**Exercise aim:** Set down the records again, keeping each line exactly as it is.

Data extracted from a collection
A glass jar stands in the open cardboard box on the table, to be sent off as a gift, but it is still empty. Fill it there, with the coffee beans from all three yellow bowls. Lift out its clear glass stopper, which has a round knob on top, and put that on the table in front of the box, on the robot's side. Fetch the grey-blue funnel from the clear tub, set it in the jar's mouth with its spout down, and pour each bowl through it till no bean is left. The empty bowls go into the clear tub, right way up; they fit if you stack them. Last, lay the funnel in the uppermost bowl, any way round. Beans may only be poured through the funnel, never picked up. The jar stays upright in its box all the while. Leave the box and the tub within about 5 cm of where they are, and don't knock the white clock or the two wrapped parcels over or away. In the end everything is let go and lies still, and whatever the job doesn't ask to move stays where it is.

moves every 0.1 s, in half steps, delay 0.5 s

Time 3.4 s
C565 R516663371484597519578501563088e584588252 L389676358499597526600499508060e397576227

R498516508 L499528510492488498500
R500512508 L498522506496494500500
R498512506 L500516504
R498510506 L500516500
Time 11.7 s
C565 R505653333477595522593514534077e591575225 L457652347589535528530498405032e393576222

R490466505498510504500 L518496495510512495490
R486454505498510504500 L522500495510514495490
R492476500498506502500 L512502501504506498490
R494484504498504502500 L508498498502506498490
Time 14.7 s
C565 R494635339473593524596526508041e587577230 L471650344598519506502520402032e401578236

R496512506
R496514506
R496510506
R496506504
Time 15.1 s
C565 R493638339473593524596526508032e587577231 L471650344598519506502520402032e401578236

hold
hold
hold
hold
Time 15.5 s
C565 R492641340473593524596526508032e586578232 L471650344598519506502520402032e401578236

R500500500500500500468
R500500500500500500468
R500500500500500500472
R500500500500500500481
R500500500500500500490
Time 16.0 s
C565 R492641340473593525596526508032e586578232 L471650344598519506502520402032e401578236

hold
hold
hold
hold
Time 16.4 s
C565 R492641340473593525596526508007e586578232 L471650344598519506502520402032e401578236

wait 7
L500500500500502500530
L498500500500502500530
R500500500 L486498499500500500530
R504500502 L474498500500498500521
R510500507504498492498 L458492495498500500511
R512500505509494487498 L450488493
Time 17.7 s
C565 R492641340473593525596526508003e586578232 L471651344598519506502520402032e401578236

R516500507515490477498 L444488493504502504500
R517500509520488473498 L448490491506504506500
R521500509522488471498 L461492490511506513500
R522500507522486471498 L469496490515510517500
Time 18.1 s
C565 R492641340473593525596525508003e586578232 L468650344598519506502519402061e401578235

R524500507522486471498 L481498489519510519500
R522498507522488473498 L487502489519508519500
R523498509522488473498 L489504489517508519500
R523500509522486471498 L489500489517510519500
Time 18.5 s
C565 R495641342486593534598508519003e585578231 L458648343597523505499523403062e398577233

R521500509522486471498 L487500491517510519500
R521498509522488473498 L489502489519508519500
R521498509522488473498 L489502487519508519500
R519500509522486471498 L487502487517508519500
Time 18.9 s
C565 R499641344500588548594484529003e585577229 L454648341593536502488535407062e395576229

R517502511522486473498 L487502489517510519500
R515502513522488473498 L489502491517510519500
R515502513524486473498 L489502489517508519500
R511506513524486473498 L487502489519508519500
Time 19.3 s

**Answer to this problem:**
A glass jar stands in the open cardboard box on the table, to be sent off as a gift, but it is still empty. Fill it there, with the coffee beans from all three yellow bowls. Lift out its clear glass stopper, which has a round knob on top, and put that on the table in front of the box, on the robot's side. Fetch the grey-blue funnel from the clear tub, set it in the jar's mouth with its spout down, and pour each bowl through it till no bean is left. The empty bowls go into the clear tub, right way up; they fit if you stack them. Last, lay the funnel in the uppermost bowl, any way round. Beans may only be poured through the funnel, never picked up. The jar stays upright in its box all the while. Leave the box and the tub within about 5 cm of where they are, and don't knock the white clock or the two wrapped parcels over or away. In the end everything is let go and lies still, and whatever the job doesn't ask to move stays where it is.

moves every 0.1 s, in half steps, delay 0.5 s

Time 3.4 s
C565 R516663371484597519578501563088e584588252 L389676358499597526600499508060e397576227

R498516508 L499528510492488498500
R500512508 L498522506496494500500
R498512506 L500516504
R498510506 L500516500
Time 11.7 s
C565 R505653333477595522593514534077e591575225 L457652347589535528530498405032e393576222

R490466505498510504500 L518496495510512495490
R486454505498510504500 L522500495510514495490
R492476500498506502500 L512502501504506498490
R494484504498504502500 L508498498502506498490
Time 14.7 s
C565 R494635339473593524596526508041e587577230 L471650344598519506502520402032e401578236

R496512506
R496514506
R496510506
R496506504
Time 15.1 s
C565 R493638339473593524596526508032e587577231 L471650344598519506502520402032e401578236

hold
hold
hold
hold
Time 15.5 s
C565 R492641340473593524596526508032e586578232 L471650344598519506502520402032e401578236

R500500500500500500468
R500500500500500500468
R500500500500500500472
R500500500500500500481
R500500500500500500490
Time 16.0 s
C565 R492641340473593525596526508032e586578232 L471650344598519506502520402032e401578236

hold
hold
hold
hold
Time 16.4 s
C565 R492641340473593525596526508007e586578232 L471650344598519506502520402032e401578236

wait 7
L500500500500502500530
L498500500500502500530
R500500500 L486498499500500500530
R504500502 L474498500500498500521
R510500507504498492498 L458492495498500500511
R512500505509494487498 L450488493
Time 17.7 s
C565 R492641340473593525596526508003e586578232 L471651344598519506502520402032e401578236

R516500507515490477498 L444488493504502504500
R517500509520488473498 L448490491506504506500
R521500509522488471498 L461492490511506513500
R522500507522486471498 L469496490515510517500
Time 18.1 s
C565 R492641340473593525596525508003e586578232 L468650344598519506502519402061e401578235

R524500507522486471498 L481498489519510519500
R522498507522488473498 L487502489519508519500
R523498509522488473498 L489504489517508519500
R523500509522486471498 L489500489517510519500
Time 18.5 s
C565 R495641342486593534598508519003e585578231 L458648343597523505499523403062e398577233

R521500509522486471498 L487500491517510519500
R521498509522488473498 L489502489519508519500
R521498509522488473498 L489502487519508519500
R519500509522486471498 L487502487517508519500
Time 18.9 s
C565 R499641344500588548594484529003e585577229 L454648341593536502488535407062e395576229

R517502511522486473498 L487502489517510519500
R515502513522488473498 L489502491517510519500
R515502513524486473498 L489502489517508519500
R511506513524486473498 L487502489519508519500
Time 19.3 s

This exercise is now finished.